Author John Naish has been kind enough to uncork copious health hazards in his book "Hypochondria Can Kill: A Disease for Every Occasion, An Illness for Every Symptom" (Plume, $14), a compilation of all the outlandish and outrageous studies he's come across in his 15 years as a health journalist in London.

"It wasn't really a conscious collection. I just filled a desk drawer full of weird medical studies," he said. "And when I came across goalkeeper's finger, I knew I had to put it in a book."

(For the record, goalkeeper's finger is a phenomenon among short, married amateur soccer goalkeepers who lose their ring fingers trying to attach the nets to the goal posts by jumping up with the netting. The wedding rings get hooked instead, and voila - no finger. Pros are spared because they don't set up their nets.)

"What a brilliant thing to worry about," Naish said. "If you have nothing else to worry about."

That's our problem. Naish said the Western world's obsession with health is most likely the result of a combination of progress, prosperity and lots and lots of time.

"The healthier we become, the more time we have to worry about being ill," he said. "People used to ignore a lot of the threats before the Second World War. If you got a strep infection that was it, you're dead. But when penicillin came along and people could be cured, we worried more. After all, you don't want to be complacent."

Never. Which is why Naish isn't above worrying, either.

"I've never really had a plain headache; I've always had a possible brain tumor," he said. "But I'm cursed because I'm a relatively healthy person. But I think I have a normal dose of hypochondria."

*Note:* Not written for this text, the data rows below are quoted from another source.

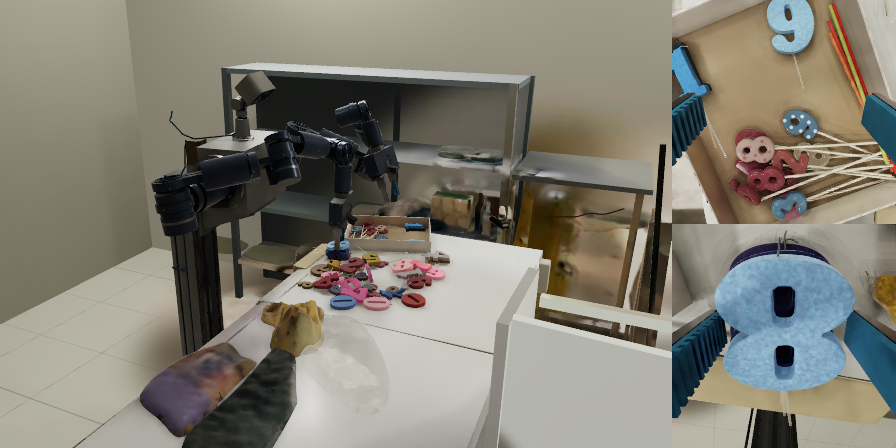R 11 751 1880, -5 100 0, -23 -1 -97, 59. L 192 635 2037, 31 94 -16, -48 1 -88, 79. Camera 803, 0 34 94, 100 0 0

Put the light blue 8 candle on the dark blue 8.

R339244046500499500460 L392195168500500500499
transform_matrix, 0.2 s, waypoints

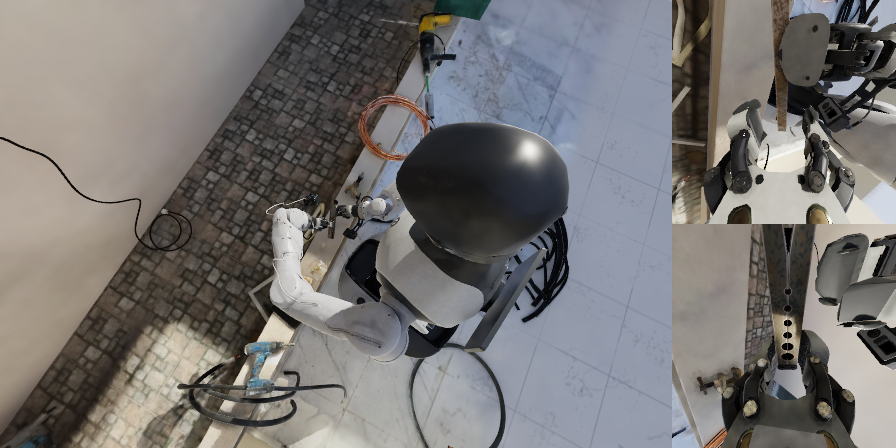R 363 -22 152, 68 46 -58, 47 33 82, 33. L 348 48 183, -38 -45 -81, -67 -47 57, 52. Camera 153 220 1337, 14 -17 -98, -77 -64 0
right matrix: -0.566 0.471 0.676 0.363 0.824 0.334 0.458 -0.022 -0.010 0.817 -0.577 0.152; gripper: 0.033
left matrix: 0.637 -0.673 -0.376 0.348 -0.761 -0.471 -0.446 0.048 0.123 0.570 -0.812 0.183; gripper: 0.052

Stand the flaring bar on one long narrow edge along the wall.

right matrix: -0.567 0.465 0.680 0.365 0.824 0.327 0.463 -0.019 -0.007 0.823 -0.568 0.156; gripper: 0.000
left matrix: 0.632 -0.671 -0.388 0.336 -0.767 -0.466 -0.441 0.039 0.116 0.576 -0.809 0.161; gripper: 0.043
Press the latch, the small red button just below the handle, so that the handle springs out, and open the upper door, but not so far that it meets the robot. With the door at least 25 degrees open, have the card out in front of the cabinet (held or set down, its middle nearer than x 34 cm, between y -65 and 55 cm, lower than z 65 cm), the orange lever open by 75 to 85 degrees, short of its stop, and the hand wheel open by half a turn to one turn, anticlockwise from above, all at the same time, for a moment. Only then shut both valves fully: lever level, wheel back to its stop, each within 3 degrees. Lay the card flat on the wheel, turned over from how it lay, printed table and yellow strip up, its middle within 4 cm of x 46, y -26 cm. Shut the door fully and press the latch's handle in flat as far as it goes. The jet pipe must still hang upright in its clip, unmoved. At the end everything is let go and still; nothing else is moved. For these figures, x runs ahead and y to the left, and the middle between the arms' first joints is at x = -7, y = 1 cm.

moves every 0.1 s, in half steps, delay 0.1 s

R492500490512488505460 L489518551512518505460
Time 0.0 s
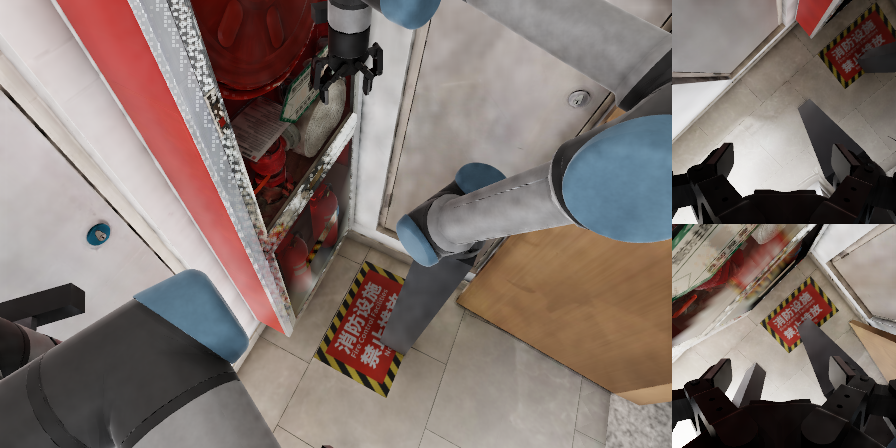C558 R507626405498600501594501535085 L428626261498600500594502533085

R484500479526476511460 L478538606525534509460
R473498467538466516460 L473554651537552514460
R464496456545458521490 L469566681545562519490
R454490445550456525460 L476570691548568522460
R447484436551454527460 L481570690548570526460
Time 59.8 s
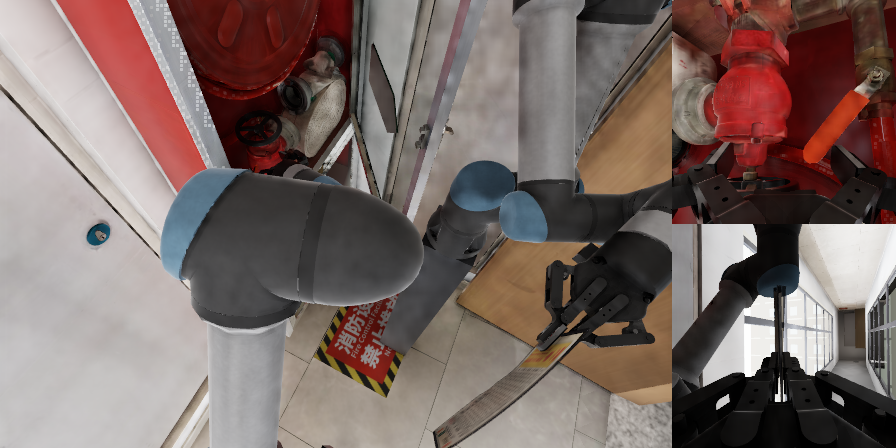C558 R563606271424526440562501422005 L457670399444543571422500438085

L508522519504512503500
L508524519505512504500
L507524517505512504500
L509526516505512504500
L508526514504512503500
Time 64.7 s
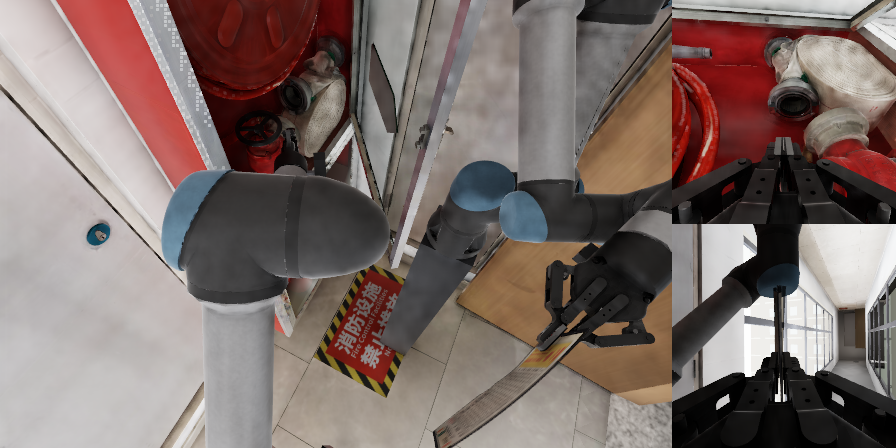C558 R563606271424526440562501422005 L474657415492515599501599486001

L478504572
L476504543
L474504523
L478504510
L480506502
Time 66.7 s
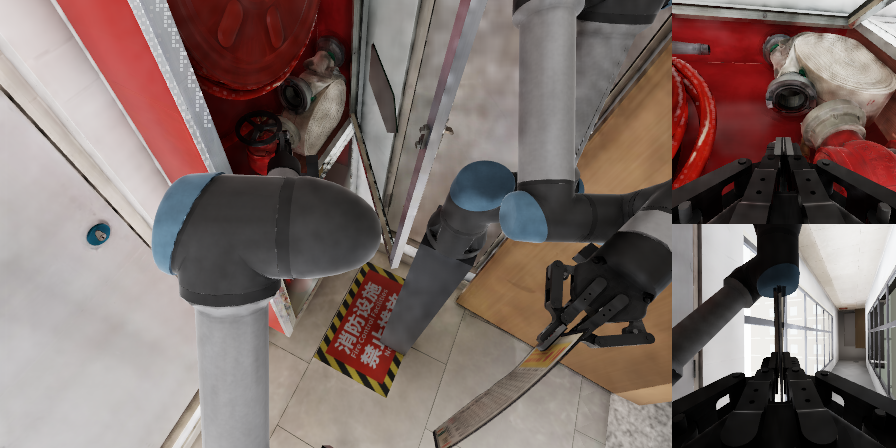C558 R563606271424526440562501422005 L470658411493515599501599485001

(Like the title of his book says, it really can kill. According to clinical studies, the "nocebo effect" is the power of the notion that if a person is convinced something will go wrong, it will. "In one example of nocebo, researchers found that women who believe they are prone to heart disease are nearly four times as likely to die from it as women with similar risk factors who don't hold such fatalistic views," Naish wrote.)

Other nifty little diseases that might do you in?

Infidelity is a passport to the grave. A London doctor claims that a number of sudden deaths during sex happen to people who are having affairs. Especially older folks.

And if your wife is a troll, you'll probably outlive her. A Yale University study said men with ugly wives live an average of 12 years longer because they're not worried about their wives being unfaithful.

Disco might be dead, but it left a mark on one teen diagnosed with "Disco Felons." In 1979, John Hopkins Hospital reported a 17- year-old with an infected abscess on her middle finger. The cause: constantly snapping her fingers in time to music.

All of which makes the flu pandemic seem downright pedestrian. At least that's what Naish thinks.

"Do you remember SARS?" he asked. "I know people were killed by it, but it was nothing compared to crossing the road. I have spoken to experts and this virus has a lot of things to do before it becomes a pandemic."

Naish is as annoyed with all the "lifestyle" illnesses that keep popping up.

"Celebrity-worship syndrome, social phobia, things like that," he said. "People like celebs. People are shy. Deal with it."

But there's one thing Naish fears.

"Ice skating," he said. "I've never been ice skating. I'm afraid I'll fall and someone will skate over my fingers and they'll fall off."